Strategy
Columbia Threadneedle Targets Luxembourg As European Fund Centre Post-Brexit

The global asset management group has rejigged its European growth strategy following last week's historic referendum result.
Columbia Threadneedle is expanding its asset management presence in Luxembourg in preparation for the UK's planned exit from the European Union.
The group seeks to replicate some funds from its UK-based OEIC range within its Luxembourg-based SICAV platform, with a “small number” of fund managers based in Europe. It said the vast majority of our employees can expect to remain where they are. There are no plans to move its head office from London.
“We have begun the process of applying to expand the scope of our Luxembourg-based management company to enable us to establish an asset management presence in the EU. This would involve us having some fund managers based in Europe before the UK leaves the EU,” said a Columbia Threadneedle spokesperson.
“It’s important investors understand that they do not need to take any immediate action.
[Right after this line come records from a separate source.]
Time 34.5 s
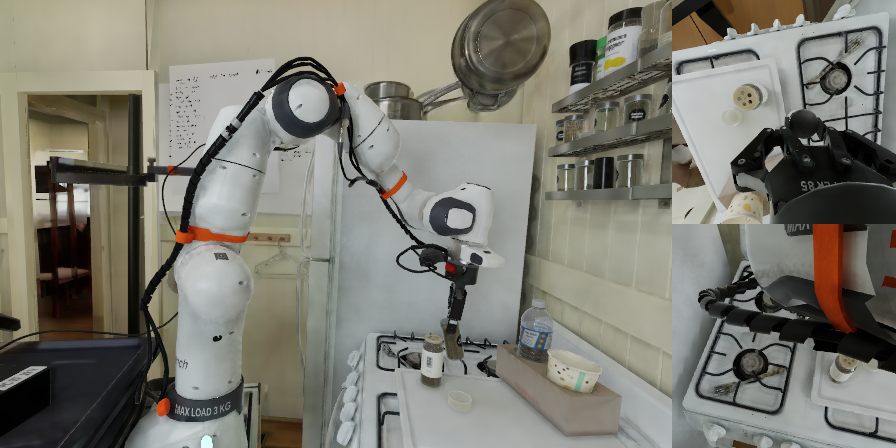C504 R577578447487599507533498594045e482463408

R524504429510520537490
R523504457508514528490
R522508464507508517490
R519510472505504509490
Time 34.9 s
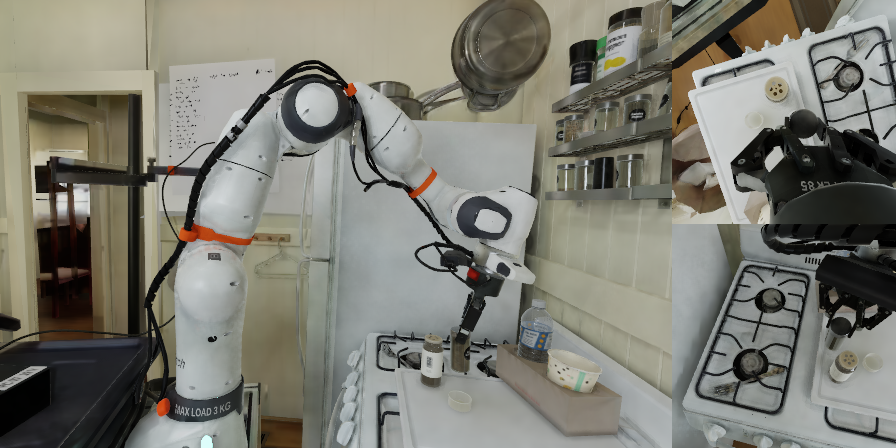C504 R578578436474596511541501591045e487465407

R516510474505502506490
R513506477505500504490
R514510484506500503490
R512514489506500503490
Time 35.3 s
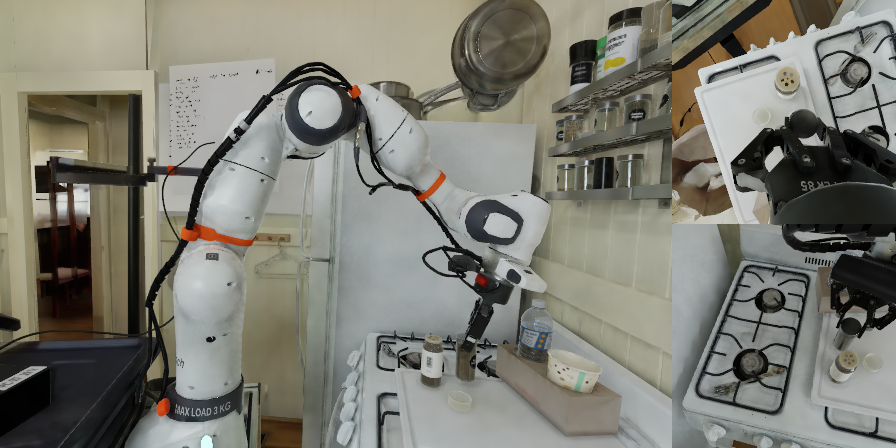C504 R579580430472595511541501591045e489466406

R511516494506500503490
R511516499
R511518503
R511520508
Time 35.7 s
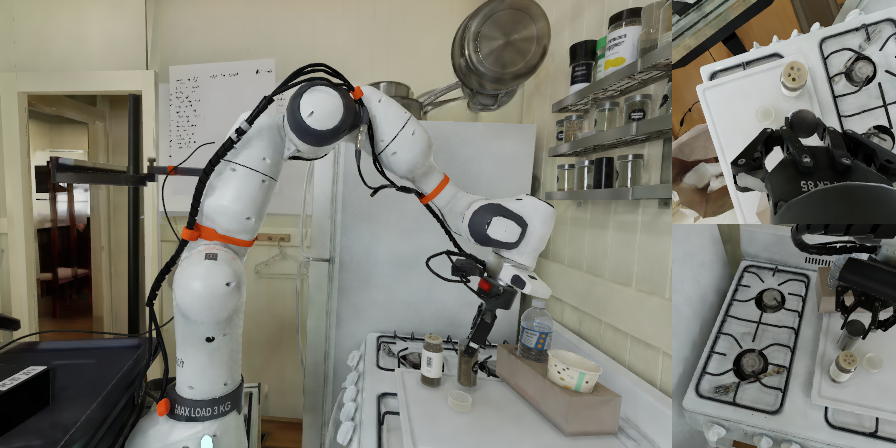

Our priority is to provide clarity and certainty for our customers and to ensure any changes needed are taken care of with minimum disruption for them.”
The focus on Luxembourg was attributed to the understanding that under current EU rules, any asset manager that wants to distribute in the EU will need to have fund managers based there.
Columbia Threadneedle, which had $464 billion in assets under management as of 31 March 2016, has a presence in 18 countries across North America, Europe, Asia-Pacific and the Middle East.
Earlier this week, UK-based M&G Investments confirmed to this publication that Ireland would be its preferred option for EU retail fund distribution if the UK exits the single market, adding that it has other options, such as Luxembourg.
“No decision yet – there’s at least two years from the invocation of Article 50 for the UK Government to agree new trade arrangements. Definitely no relocation of staff or resources,” an M&G spokesperson said.